Douglas L. Karlen1, Marcelo Valadares Galdos2,

Sarita Candida Rabelo2, Henrique Continho Junqueira Franco2,
Antonio Bonomi2, Jihong Li3, Shi-Zhong Li3,

Jaya Shankar Tumuluru4, and Leslie Ovard4

INational Laboratory for Agriculture and the Environment, USDA Agricultural
Research Service, U. S.A.

2Brazilian Bioethanol Science and Technology Laboratory (CTBE)/Brazilian Center of Research in
Energy and Materials (CNPEM), Brazil

3MOST-USDA Joint Research Center for Biofuels, Institute of New Energy Technology,
Tsinghua University, China

4Biofuels and Renewable Energy Technologies, Idaho National Laboratory, U. S.A.

18.4 Overview

Plant biomass has been recognized globally as an important link to a sustainable energy future because it can be grown universally and converted into liquid transportation fuels or other material through biochemical, thermochemical, or catalytic conversion processes. However, those potential benefits must be viewed in the context of other global societal needs (i. e., food, feed, fiber, potable water, carbon storage in ecosystems, and preservation of native habitats and biodiversity) that must also be met by plant biomass growing on a finite amount of arable land. The development of cellulosic feedstocks for biofuels and other bioproducts must be accomplished in an economically viable, environmentally benign, and socially sustainable manner. This task is feasible throughout the world, as illustrated by examples from Brazil, China, and India.

Cellulosic Energy Cropping Systems, First Edition. Edited by Douglas L. Karlen. © 2014 John Wiley & Sons, Ltd. Published 2014 by John Wiley & Sons, Ltd.

In Brazil, the primary cellulosic feedstock will be the straw and bagasse from the sugarcane industry. Traditionally, the straw was burned prior to harvest but increasing public concern has resulted in a phasing out of burning throughout the main sugarcane-growing regions of the country. Efforts to develop economically viable second generation ethanol production using these materials have been supported by investments from the Brazilian government through new research institutions, such as the Brazilian Bioethanol Science and Technology Laboratory (CTBE) and Embrapa Agroenergy. National and state research funding agencies as well as the Brazilian Bank for Economic and Social Development have also provided support for these endeavors.

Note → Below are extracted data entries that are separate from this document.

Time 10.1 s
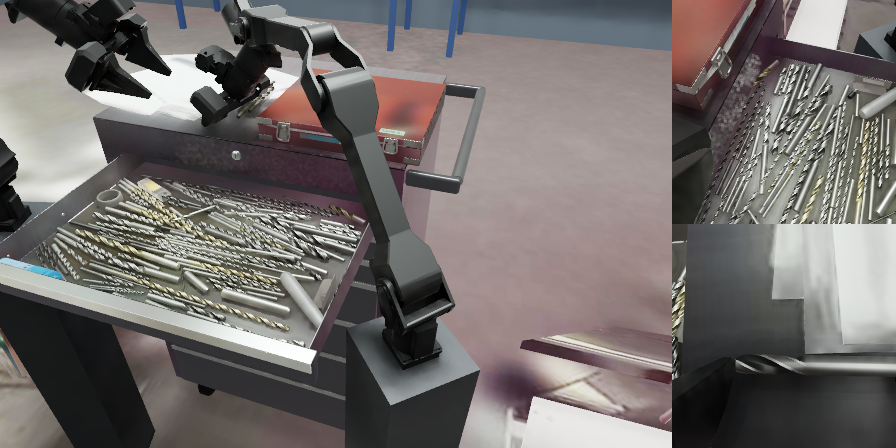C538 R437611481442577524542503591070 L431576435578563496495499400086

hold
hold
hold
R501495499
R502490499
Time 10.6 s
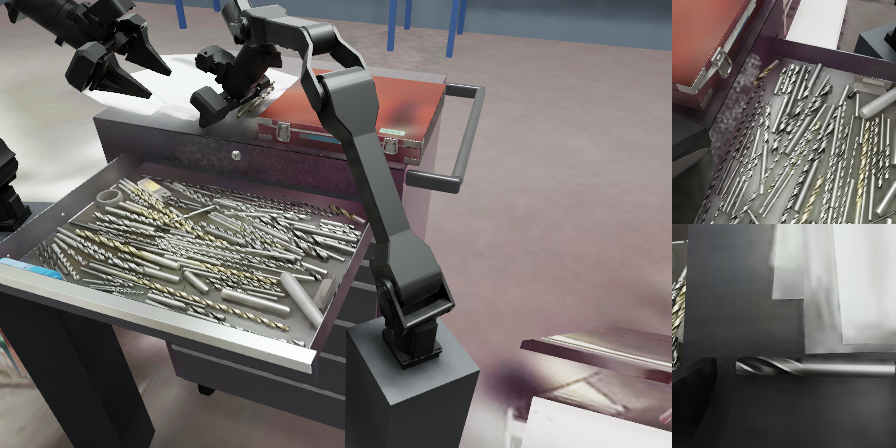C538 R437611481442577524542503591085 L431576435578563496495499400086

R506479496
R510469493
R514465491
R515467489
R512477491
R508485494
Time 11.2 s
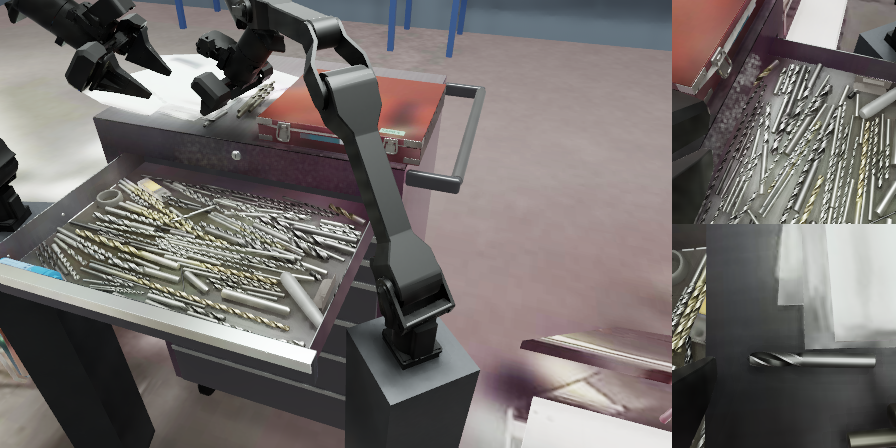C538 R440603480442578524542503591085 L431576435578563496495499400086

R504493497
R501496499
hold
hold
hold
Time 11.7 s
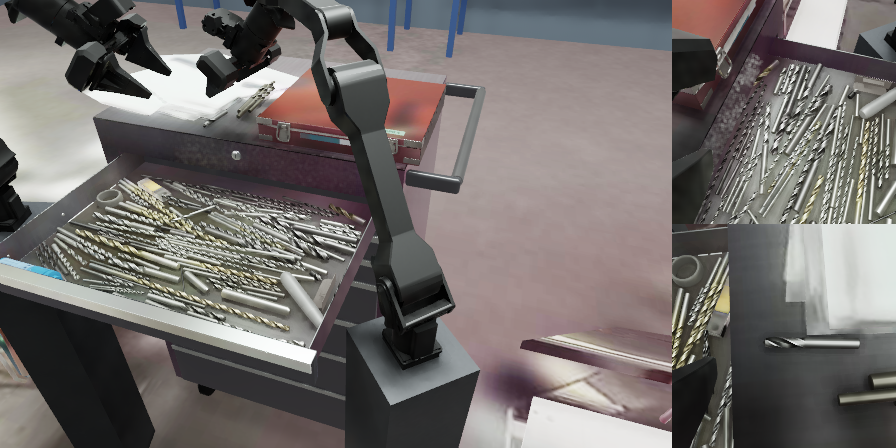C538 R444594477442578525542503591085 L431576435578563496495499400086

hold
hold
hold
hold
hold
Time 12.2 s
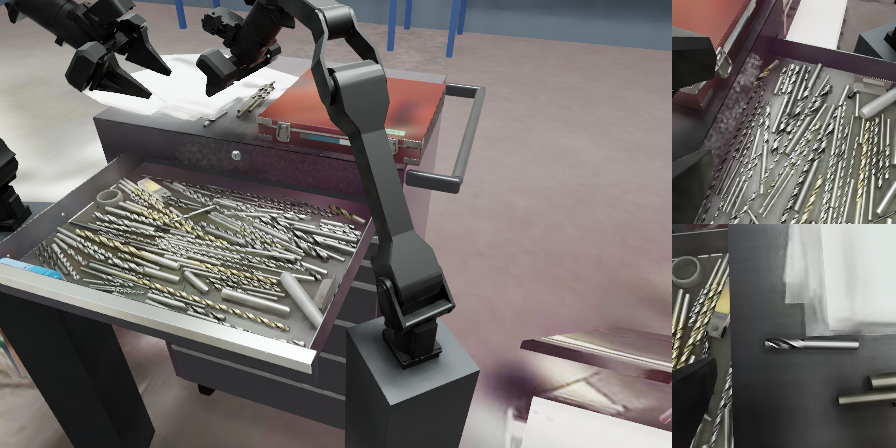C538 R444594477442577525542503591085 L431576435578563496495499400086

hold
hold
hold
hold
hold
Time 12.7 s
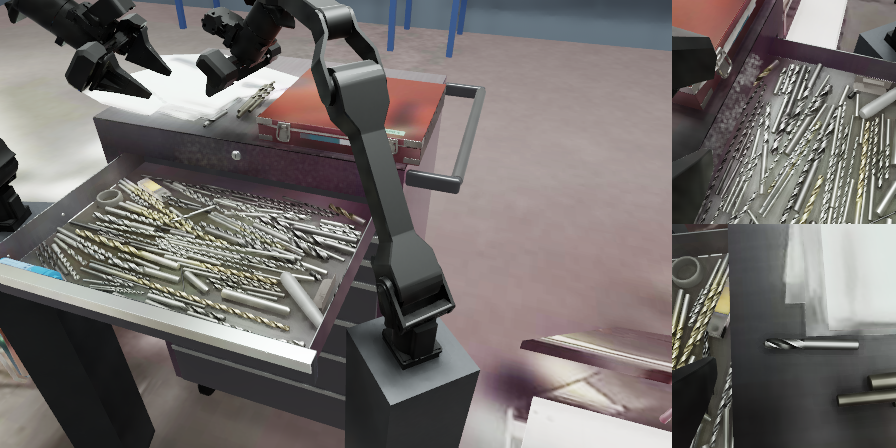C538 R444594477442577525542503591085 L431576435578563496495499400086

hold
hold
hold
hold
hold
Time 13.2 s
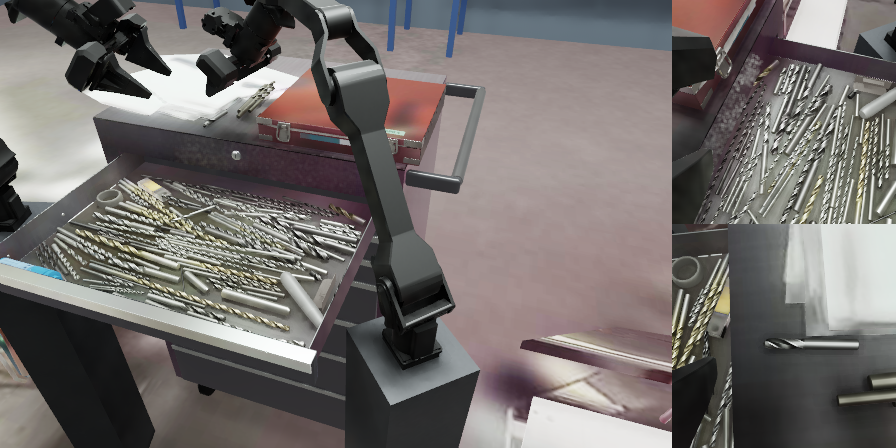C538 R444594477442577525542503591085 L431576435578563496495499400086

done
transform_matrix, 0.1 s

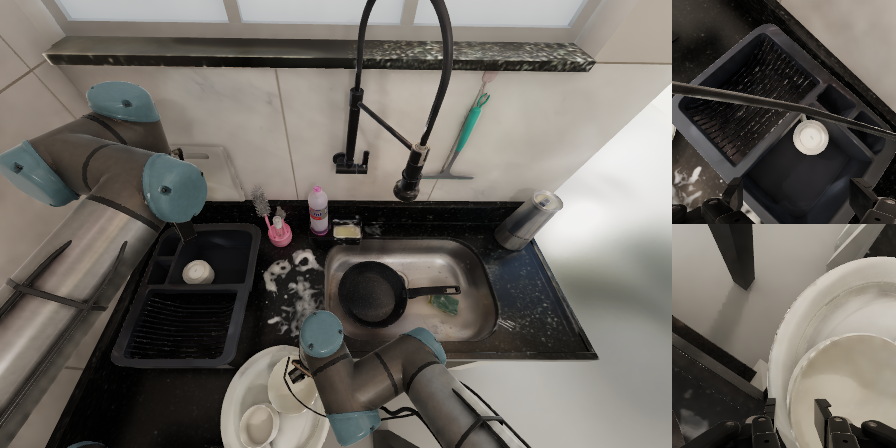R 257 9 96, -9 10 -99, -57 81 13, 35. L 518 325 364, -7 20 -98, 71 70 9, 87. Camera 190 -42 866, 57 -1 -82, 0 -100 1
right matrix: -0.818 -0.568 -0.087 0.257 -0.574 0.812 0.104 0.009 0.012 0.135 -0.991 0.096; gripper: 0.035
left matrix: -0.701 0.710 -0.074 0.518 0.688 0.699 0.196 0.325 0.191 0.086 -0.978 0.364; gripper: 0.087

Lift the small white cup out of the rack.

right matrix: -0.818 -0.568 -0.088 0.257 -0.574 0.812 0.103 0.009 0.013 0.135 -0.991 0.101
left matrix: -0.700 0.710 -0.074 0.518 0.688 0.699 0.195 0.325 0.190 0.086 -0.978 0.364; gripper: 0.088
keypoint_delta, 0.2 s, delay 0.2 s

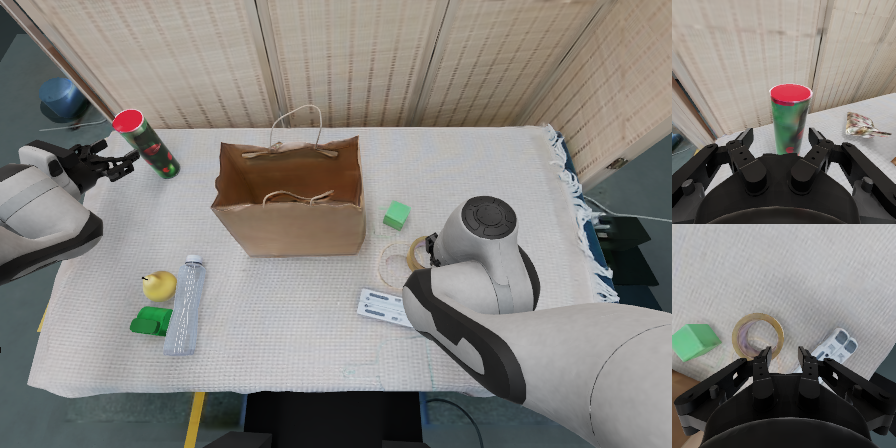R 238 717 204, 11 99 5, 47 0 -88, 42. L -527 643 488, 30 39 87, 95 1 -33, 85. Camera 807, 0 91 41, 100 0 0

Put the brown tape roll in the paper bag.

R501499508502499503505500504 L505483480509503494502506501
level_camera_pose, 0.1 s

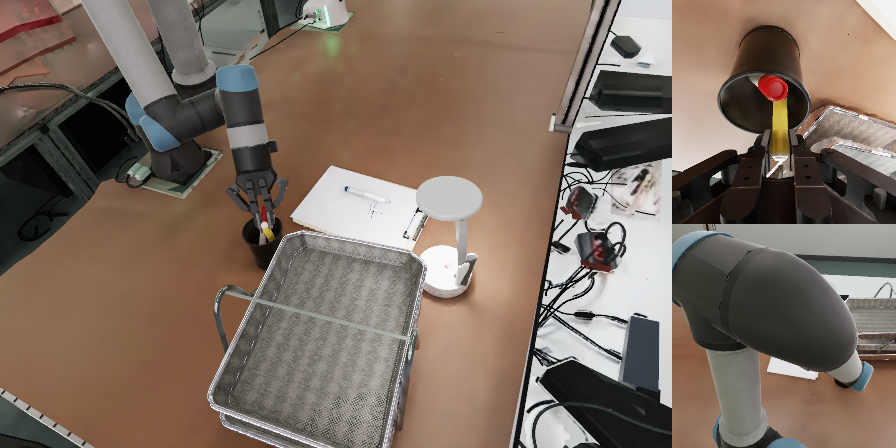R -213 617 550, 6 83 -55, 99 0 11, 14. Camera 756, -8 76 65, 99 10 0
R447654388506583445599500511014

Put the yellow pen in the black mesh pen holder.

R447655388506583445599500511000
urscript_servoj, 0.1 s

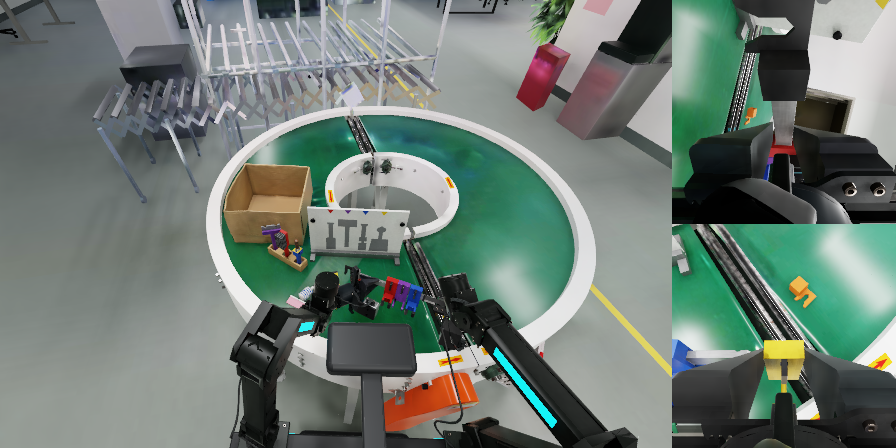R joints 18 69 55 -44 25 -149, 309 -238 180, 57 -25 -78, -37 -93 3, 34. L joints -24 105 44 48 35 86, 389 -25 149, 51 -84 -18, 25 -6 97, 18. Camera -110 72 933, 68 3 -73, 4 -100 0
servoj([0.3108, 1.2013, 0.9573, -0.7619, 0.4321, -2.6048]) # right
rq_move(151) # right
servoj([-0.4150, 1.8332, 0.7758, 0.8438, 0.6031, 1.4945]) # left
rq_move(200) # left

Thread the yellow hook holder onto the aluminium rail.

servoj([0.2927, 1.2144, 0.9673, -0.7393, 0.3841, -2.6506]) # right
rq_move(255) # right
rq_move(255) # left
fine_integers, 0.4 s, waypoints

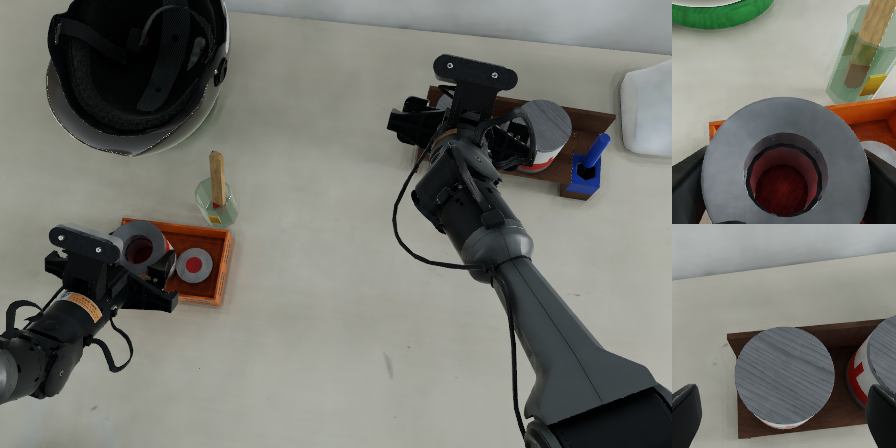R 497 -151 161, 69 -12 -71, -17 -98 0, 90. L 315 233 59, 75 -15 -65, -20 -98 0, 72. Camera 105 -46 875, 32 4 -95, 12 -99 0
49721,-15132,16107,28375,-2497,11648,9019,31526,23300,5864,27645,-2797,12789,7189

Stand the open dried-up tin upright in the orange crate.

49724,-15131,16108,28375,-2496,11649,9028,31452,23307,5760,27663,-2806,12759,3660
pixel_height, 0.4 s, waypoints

In China, mandates that bioenergy production must not compete with food or feed production and must not inflict harm on the environment are key drivers in the development of this new industry. Crop residues and some plantation agriculture on marginal land are being explored but currently sweet sorghum has been identified as the best candidate for biofuel production. Similarly, in India, where 70% of the population depends on agriculture for its livelihood, bioenergy production must not have any negative impacts on food supplies or the overall economic welfare of Indians.

Undoubtedly, many similar and perhaps some divergent examples could be given by including perspectives from other countries, but that was beyond the scope of this book. The important perspective from this work is to recognize that Cellulosic Bioenergy Cropping Systems have both universal and site-specific characteristics that need to be fully vetted and understood to have truly sustainable food, feed, fiber, and fuel production throughout the world.